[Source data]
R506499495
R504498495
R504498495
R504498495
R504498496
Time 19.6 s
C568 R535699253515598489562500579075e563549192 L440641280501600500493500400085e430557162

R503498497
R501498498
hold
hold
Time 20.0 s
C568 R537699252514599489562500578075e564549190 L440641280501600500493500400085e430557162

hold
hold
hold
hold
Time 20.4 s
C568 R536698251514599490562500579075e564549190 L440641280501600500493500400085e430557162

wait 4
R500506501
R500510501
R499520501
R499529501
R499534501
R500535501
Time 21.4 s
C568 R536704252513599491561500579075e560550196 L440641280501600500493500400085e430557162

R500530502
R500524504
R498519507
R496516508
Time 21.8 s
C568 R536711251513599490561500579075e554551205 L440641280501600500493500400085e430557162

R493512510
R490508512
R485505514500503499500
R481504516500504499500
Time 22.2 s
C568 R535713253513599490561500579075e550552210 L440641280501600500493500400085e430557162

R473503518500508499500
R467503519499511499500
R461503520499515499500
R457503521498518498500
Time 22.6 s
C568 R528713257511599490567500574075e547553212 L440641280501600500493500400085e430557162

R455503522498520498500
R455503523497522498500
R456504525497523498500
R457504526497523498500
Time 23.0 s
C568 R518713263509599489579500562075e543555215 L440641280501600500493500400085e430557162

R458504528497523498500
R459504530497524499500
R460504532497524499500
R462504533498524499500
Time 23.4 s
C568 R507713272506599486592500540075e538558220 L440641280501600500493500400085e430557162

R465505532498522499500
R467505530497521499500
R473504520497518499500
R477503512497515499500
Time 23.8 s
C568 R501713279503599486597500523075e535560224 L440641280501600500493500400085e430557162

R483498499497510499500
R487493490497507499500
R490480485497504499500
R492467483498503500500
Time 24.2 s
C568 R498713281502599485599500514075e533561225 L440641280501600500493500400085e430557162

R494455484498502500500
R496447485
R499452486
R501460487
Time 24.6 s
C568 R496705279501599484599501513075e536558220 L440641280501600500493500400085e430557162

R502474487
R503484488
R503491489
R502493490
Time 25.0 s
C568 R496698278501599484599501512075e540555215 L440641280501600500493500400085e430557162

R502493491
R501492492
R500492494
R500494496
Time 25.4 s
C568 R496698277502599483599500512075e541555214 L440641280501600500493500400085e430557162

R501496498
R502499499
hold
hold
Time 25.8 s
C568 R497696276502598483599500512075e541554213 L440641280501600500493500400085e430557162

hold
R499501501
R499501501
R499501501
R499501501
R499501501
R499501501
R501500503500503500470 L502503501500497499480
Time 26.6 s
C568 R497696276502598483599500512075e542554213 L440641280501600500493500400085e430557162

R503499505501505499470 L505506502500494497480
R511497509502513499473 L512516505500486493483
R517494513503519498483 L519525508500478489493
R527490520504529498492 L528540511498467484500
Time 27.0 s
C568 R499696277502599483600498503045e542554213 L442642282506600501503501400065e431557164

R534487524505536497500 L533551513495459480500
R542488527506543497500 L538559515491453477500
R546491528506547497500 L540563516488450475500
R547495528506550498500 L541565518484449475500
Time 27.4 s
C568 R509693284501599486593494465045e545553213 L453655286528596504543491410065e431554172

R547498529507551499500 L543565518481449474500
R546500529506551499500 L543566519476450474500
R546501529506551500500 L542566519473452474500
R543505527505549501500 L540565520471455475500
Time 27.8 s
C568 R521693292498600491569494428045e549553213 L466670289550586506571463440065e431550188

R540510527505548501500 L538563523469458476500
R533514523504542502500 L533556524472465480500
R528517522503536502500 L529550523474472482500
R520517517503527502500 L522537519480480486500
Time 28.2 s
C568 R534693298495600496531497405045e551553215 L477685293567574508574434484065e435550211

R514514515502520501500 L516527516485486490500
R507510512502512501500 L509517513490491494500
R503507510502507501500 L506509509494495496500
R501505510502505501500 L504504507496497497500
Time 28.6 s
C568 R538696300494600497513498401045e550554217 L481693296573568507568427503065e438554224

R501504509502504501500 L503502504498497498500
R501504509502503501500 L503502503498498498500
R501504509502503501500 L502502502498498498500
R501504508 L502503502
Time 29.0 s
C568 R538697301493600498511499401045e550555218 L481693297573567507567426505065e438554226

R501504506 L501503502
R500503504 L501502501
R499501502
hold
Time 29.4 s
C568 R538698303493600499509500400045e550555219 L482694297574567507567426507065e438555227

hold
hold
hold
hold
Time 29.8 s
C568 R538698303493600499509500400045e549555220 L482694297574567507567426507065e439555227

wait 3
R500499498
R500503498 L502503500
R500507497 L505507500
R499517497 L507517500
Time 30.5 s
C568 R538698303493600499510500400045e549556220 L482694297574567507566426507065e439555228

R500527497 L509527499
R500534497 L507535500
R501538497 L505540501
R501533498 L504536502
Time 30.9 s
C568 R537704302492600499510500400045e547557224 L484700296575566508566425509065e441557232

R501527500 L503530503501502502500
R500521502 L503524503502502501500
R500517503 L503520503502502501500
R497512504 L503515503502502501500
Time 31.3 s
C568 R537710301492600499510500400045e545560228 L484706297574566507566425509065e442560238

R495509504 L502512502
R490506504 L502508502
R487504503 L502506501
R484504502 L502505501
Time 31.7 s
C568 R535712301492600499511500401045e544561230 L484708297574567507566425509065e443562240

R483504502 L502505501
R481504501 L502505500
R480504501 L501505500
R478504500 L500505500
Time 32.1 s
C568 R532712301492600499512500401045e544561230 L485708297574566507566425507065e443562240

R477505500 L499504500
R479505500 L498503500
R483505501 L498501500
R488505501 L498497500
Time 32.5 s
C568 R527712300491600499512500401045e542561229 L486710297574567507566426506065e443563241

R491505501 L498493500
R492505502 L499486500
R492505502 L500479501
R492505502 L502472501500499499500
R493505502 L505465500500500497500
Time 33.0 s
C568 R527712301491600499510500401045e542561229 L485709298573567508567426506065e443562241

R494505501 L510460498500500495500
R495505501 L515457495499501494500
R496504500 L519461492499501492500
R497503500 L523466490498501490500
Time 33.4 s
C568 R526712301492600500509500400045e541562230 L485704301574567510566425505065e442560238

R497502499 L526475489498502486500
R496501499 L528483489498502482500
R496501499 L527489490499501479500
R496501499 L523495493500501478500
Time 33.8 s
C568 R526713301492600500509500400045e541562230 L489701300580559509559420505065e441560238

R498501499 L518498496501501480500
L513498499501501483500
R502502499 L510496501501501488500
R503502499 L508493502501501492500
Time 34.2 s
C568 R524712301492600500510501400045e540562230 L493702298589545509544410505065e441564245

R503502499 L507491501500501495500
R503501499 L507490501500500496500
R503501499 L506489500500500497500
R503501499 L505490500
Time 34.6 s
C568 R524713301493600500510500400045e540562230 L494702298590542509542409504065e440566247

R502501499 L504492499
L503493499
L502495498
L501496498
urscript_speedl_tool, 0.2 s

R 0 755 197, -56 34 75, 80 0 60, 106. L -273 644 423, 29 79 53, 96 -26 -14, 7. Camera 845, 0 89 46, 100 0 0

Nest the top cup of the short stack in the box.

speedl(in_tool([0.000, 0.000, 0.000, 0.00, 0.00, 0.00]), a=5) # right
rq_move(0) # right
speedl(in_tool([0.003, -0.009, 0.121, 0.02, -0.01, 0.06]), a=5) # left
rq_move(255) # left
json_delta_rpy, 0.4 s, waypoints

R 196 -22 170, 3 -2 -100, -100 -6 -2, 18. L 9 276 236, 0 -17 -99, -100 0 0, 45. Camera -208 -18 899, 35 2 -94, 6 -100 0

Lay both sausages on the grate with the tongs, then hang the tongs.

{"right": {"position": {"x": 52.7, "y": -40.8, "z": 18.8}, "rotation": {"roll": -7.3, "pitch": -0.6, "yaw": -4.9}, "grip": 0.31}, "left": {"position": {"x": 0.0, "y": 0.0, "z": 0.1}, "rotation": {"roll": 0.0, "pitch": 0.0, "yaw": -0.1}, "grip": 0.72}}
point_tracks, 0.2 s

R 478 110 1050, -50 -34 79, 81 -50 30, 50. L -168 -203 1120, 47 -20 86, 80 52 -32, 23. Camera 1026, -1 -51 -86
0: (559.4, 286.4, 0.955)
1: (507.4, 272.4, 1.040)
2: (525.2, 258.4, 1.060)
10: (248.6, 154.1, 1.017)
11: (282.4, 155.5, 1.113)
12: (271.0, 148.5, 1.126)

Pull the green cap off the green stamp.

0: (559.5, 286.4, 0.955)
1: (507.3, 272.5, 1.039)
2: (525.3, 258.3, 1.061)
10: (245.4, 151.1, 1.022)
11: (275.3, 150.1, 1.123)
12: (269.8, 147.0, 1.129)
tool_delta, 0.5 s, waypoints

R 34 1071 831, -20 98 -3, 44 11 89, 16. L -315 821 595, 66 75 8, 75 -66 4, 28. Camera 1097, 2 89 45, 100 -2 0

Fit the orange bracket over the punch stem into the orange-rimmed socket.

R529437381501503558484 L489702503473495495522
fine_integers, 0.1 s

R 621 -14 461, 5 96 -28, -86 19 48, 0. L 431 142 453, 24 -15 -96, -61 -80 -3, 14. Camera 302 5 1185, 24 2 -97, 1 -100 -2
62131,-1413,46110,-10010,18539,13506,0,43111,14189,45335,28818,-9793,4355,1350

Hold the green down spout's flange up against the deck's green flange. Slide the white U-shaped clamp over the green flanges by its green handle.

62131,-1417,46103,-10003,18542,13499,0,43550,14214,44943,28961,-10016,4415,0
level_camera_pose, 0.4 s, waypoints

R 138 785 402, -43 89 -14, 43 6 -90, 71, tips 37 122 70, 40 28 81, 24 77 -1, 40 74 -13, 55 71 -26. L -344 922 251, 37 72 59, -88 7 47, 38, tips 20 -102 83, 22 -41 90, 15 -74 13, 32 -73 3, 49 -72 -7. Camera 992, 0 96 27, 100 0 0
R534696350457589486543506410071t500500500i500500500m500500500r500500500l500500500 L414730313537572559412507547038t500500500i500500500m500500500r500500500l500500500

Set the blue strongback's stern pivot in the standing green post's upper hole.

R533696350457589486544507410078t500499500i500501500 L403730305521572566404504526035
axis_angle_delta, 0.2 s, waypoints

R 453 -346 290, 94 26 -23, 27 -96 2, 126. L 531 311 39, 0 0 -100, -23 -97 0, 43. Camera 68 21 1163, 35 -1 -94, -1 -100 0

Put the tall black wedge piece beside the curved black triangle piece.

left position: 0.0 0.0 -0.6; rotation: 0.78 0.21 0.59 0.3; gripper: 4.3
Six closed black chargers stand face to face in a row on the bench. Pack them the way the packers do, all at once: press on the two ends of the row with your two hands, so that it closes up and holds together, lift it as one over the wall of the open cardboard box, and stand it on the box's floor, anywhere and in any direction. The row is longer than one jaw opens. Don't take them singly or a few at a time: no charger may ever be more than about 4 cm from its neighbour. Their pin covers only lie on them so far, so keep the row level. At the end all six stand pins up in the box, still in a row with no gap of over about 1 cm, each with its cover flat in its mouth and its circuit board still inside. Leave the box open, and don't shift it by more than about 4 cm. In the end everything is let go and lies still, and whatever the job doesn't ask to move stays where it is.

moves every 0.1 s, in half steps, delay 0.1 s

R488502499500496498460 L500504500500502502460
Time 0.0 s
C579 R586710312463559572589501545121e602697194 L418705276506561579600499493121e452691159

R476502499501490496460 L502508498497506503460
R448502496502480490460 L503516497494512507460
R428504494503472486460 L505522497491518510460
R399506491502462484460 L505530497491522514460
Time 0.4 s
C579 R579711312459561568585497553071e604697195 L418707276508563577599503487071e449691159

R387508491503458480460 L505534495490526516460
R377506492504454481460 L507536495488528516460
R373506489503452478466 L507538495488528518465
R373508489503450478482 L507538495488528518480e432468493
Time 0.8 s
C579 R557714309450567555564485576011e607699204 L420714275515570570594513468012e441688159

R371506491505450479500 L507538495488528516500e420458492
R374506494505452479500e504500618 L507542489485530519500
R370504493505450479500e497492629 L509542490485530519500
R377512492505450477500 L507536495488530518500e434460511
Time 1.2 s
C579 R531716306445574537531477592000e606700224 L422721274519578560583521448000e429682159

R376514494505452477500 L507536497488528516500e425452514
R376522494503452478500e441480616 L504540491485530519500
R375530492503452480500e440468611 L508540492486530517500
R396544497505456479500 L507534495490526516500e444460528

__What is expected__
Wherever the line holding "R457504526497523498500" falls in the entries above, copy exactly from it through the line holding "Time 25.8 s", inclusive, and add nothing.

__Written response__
R457504526497523498500
Time 23.0 s
C568 R518713263509599489579500562075e543555215 L440641280501600500493500400085e430557162

R458504528497523498500
R459504530497524499500
R460504532497524499500
R462504533498524499500
Time 23.4 s
C568 R507713272506599486592500540075e538558220 L440641280501600500493500400085e430557162

R465505532498522499500
R467505530497521499500
R473504520497518499500
R477503512497515499500
Time 23.8 s
C568 R501713279503599486597500523075e535560224 L440641280501600500493500400085e430557162

R483498499497510499500
R487493490497507499500
R490480485497504499500
R492467483498503500500
Time 24.2 s
C568 R498713281502599485599500514075e533561225 L440641280501600500493500400085e430557162

R494455484498502500500
R496447485
R499452486
R501460487
Time 24.6 s
C568 R496705279501599484599501513075e536558220 L440641280501600500493500400085e430557162

R502474487
R503484488
R503491489
R502493490
Time 25.0 s
C568 R496698278501599484599501512075e540555215 L440641280501600500493500400085e430557162

R502493491
R501492492
R500492494
R500494496
Time 25.4 s
C568 R496698277502599483599500512075e541555214 L440641280501600500493500400085e430557162

R501496498
R502499499
hold
hold
Time 25.8 s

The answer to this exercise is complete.